The Fourth National Government said that if emissions were not stabilised at 1990 levels by the year 2000, a low-level carbon charge would be introduced in December 1997.

By 1996, the National Government had established a new target for the reduction of greenhouse gases. This was to have either no increase in 2000 net emissions of carbon dioxide from 1990 volumes or a 20% reduction if it was cost-effective and had no impact on trade.

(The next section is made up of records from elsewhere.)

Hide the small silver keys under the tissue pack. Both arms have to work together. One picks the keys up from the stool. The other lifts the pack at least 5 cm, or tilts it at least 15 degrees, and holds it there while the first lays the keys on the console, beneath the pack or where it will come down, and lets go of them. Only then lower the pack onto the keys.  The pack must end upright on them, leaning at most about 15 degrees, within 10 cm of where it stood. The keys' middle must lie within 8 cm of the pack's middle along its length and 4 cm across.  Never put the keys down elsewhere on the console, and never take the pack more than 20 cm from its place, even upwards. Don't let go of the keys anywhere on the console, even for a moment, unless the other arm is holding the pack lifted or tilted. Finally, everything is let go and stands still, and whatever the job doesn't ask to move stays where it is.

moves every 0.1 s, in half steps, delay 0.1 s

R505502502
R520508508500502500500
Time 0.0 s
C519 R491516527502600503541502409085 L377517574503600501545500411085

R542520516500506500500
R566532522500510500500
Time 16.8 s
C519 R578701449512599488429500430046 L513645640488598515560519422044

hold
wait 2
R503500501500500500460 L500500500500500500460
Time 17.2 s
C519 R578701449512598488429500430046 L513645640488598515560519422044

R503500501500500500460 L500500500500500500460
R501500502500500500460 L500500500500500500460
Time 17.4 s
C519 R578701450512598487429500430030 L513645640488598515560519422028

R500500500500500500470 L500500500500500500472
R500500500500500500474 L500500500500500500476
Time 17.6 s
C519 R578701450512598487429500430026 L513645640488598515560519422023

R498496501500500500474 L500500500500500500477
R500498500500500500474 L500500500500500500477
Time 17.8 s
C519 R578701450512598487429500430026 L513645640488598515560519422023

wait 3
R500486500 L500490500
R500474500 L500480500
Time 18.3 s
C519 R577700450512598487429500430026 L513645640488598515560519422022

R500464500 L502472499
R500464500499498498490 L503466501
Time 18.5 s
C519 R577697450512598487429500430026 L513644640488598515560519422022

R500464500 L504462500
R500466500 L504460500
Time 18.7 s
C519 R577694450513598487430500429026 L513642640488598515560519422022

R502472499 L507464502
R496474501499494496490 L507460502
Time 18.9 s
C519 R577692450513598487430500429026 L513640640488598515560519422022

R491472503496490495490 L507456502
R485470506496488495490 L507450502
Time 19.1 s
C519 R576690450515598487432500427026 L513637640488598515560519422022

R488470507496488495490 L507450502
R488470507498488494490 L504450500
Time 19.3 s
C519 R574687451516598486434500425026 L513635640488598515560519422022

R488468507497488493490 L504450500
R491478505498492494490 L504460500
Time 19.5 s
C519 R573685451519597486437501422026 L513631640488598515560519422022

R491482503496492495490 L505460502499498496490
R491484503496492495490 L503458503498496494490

On 22 May 1998, the National Government signed the Kyoto Protocol to the UNFCCC. As an Annex B party, the National Government agreed to commit to a target of limiting greenhouse gas emissions for the five-year 2008–2012 commitment period (CP1) to five times the 1990 volume. New Zealand may have met this target by either reducing emissions or by obtaining carbon credits from the international market or from domestic carbon sinks.

==Formation==

Jim Bolger, leader of the National Party since 1986, led the party to a landslide victory in the 1990 general election, winning nearly half the popular vote and more than two-thirds of the seats in parliament—the biggest majority government in New Zealand history. However, the result can be seen more as a rejection of the fourth Labour government than an endorsement of National. The Labour government had enacted sweeping economic and social reforms but the extent of these had split the party, causing serious public conflict between senior government members, and two leadership changes in a year and a half. This combined with a widespread feeling that the reforms had gone far enough to ensure a change of government. Having rejected reformist Labour, and having been led to believe that National would not follow in its footsteps, many voters were extremely angry when the new government went on to make further reforms along the same lines.

==1993 election==

Amid growing voter dissatisfaction with both major parties and the first past the post electoral system, the 1993 election was held alongside a referendum on New Zealand's electoral system. The election saw National return to power with a one-seat majority, winning 50 seats, but only 35% of the popular vote, while Labour won 34.7% of the popular vote and 45 seats. Alliance and New Zealand First, led by former Labour and National MPs respectively, gained 18.2% and 8.4% of the popular vote, but only two seats each. As a consequence of the referendum, New Zealand adopted the Mixed Member Proportional electoral system which would come into effect at the following election.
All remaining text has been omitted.